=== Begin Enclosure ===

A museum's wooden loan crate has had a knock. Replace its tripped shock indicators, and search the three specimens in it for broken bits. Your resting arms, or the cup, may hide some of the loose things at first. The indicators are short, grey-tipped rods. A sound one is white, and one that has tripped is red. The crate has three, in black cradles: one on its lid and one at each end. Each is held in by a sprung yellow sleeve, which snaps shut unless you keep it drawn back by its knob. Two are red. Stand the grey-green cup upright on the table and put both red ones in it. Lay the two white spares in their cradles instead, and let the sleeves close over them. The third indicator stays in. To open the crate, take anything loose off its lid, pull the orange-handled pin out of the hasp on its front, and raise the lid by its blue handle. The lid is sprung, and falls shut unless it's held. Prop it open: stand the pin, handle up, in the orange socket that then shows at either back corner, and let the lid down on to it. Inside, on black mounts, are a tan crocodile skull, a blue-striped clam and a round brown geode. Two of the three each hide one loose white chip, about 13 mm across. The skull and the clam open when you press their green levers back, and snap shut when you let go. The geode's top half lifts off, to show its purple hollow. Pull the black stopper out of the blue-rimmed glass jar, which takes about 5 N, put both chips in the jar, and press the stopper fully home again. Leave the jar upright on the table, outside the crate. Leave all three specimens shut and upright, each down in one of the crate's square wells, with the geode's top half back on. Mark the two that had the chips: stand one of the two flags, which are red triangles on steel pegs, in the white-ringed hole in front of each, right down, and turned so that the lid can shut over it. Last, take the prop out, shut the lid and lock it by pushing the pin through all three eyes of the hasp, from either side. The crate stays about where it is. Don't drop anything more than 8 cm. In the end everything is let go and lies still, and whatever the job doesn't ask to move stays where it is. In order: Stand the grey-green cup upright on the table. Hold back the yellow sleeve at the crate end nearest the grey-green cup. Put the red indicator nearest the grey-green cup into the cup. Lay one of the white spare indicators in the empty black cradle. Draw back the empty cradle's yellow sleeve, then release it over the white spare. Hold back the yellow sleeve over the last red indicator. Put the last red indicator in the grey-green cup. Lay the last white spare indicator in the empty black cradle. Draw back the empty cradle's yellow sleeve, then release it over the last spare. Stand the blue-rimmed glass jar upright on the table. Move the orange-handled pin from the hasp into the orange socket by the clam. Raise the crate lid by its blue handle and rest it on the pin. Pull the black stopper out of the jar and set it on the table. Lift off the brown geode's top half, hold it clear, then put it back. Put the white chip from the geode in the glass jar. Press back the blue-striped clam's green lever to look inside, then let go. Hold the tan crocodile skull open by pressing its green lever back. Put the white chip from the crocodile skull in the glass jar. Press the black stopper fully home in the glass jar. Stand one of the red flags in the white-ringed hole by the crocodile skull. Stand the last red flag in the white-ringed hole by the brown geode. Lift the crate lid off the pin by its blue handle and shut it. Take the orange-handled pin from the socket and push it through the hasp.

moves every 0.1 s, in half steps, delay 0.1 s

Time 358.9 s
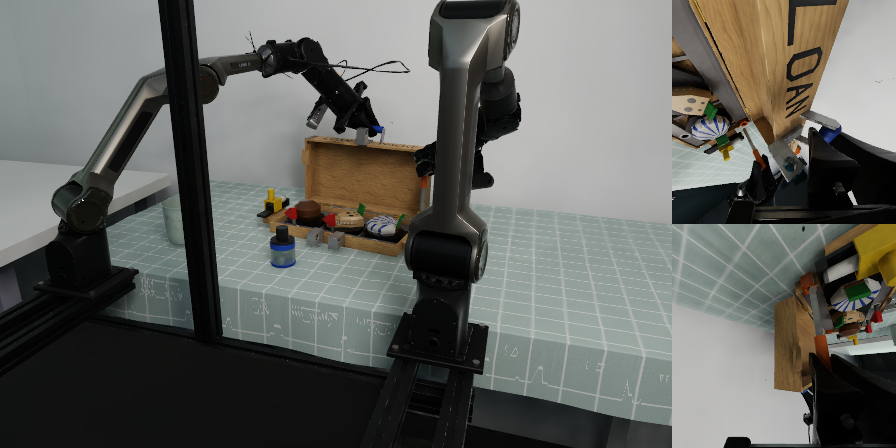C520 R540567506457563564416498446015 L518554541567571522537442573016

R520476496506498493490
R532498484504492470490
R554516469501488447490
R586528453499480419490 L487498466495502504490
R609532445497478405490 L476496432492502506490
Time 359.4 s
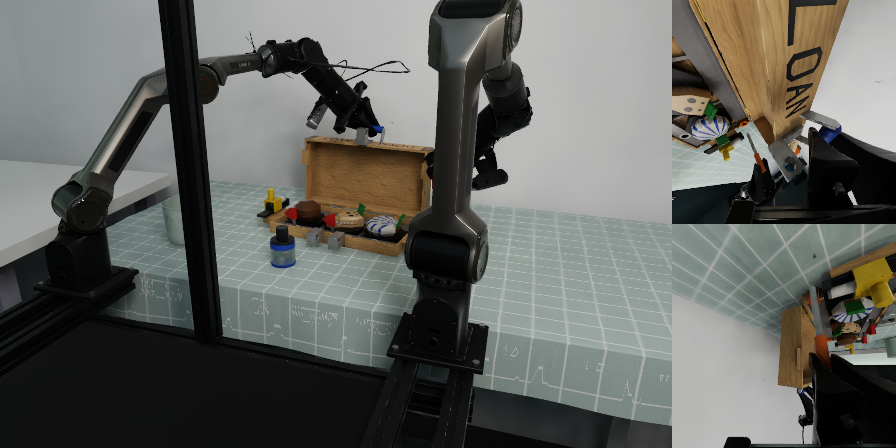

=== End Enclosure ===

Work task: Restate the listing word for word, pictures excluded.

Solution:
A museum's wooden loan crate has had a knock. Replace its tripped shock indicators, and search the three specimens in it for broken bits. Your resting arms, or the cup, may hide some of the loose things at first. The indicators are short, grey-tipped rods. A sound one is white, and one that has tripped is red. The crate has three, in black cradles: one on its lid and one at each end. Each is held in by a sprung yellow sleeve, which snaps shut unless you keep it drawn back by its knob. Two are red. Stand the grey-green cup upright on the table and put both red ones in it. Lay the two white spares in their cradles instead, and let the sleeves close over them. The third indicator stays in. To open the crate, take anything loose off its lid, pull the orange-handled pin out of the hasp on its front, and raise the lid by its blue handle. The lid is sprung, and falls shut unless it's held. Prop it open: stand the pin, handle up, in the orange socket that then shows at either back corner, and let the lid down on to it. Inside, on black mounts, are a tan crocodile skull, a blue-striped clam and a round brown geode. Two of the three each hide one loose white chip, about 13 mm across. The skull and the clam open when you press their green levers back, and snap shut when you let go. The geode's top half lifts off, to show its purple hollow. Pull the black stopper out of the blue-rimmed glass jar, which takes about 5 N, put both chips in the jar, and press the stopper fully home again. Leave the jar upright on the table, outside the crate. Leave all three specimens shut and upright, each down in one of the crate's square wells, with the geode's top half back on. Mark the two that had the chips: stand one of the two flags, which are red triangles on steel pegs, in the white-ringed hole in front of each, right down, and turned so that the lid can shut over it. Last, take the prop out, shut the lid and lock it by pushing the pin through all three eyes of the hasp, from either side. The crate stays about where it is. Don't drop anything more than 8 cm. In the end everything is let go and lies still, and whatever the job doesn't ask to move stays where it is. In order: Stand the grey-green cup upright on the table. Hold back the yellow sleeve at the crate end nearest the grey-green cup. Put the red indicator nearest the grey-green cup into the cup. Lay one of the white spare indicators in the empty black cradle. Draw back the empty cradle's yellow sleeve, then release it over the white spare. Hold back the yellow sleeve over the last red indicator. Put the last red indicator in the grey-green cup. Lay the last white spare indicator in the empty black cradle. Draw back the empty cradle's yellow sleeve, then release it over the last spare. Stand the blue-rimmed glass jar upright on the table. Move the orange-handled pin from the hasp into the orange socket by the clam. Raise the crate lid by its blue handle and rest it on the pin. Pull the black stopper out of the jar and set it on the table. Lift off the brown geode's top half, hold it clear, then put it back. Put the white chip from the geode in the glass jar. Press back the blue-striped clam's green lever to look inside, then let go. Hold the tan crocodile skull open by pressing its green lever back. Put the white chip from the crocodile skull in the glass jar. Press the black stopper fully home in the glass jar. Stand one of the red flags in the white-ringed hole by the crocodile skull. Stand the last red flag in the white-ringed hole by the brown geode. Lift the crate lid off the pin by its blue handle and shut it. Take the orange-handled pin from the socket and push it through the hasp.

moves every 0.1 s, in half steps, delay 0.1 s

Time 358.9 s
C520 R540567506457563564416498446015 L518554541567571522537442573016

R520476496506498493490
R532498484504492470490
R554516469501488447490
R586528453499480419490 L487498466495502504490
R609532445497478405490 L476496432492502506490
Time 359.4 s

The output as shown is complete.